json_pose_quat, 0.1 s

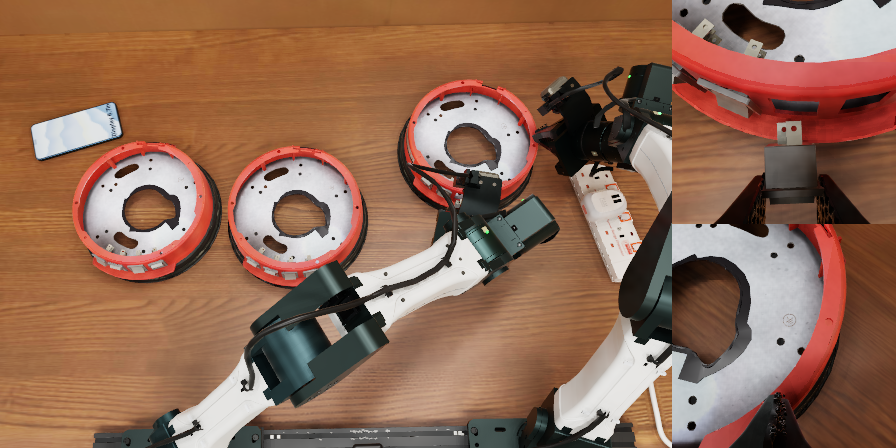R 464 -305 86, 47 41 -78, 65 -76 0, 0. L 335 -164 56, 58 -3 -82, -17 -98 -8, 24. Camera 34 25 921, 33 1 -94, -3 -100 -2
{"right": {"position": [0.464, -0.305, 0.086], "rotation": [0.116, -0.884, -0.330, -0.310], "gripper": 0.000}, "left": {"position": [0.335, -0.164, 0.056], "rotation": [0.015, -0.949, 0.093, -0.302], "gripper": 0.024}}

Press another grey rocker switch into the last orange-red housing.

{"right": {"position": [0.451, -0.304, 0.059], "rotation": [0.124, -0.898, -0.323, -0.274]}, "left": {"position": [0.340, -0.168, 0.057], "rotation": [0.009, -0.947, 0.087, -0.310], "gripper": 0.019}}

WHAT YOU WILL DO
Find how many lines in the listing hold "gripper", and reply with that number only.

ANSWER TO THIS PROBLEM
2